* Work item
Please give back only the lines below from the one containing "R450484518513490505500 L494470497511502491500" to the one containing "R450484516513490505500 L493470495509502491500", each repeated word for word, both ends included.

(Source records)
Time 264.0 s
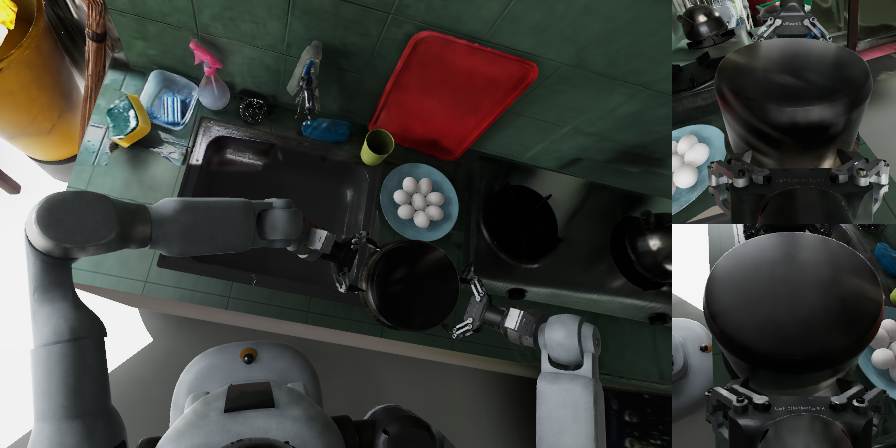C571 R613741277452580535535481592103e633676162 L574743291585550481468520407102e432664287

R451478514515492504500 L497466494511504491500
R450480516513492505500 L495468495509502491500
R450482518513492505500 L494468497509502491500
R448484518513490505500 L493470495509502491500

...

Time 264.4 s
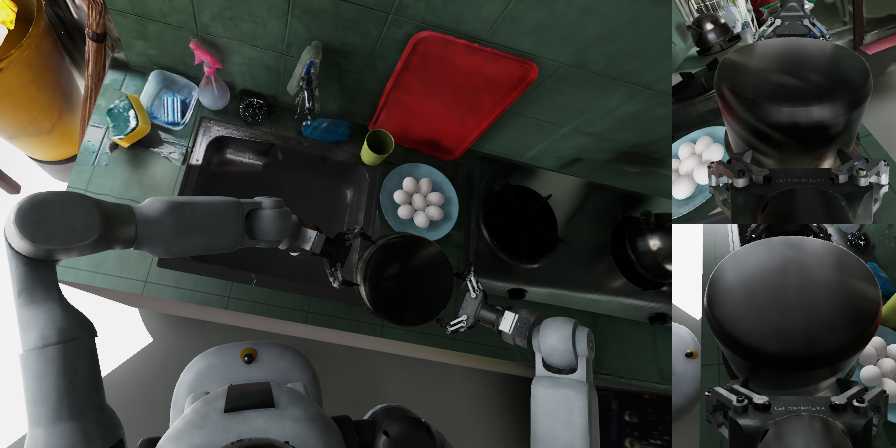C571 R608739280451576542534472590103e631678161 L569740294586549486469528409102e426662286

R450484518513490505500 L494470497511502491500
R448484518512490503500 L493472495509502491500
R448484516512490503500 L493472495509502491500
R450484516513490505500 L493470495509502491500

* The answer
R450484518513490505500 L494470497511502491500
R448484518512490503500 L493472495509502491500
R448484516512490503500 L493472495509502491500
R450484516513490505500 L493470495509502491500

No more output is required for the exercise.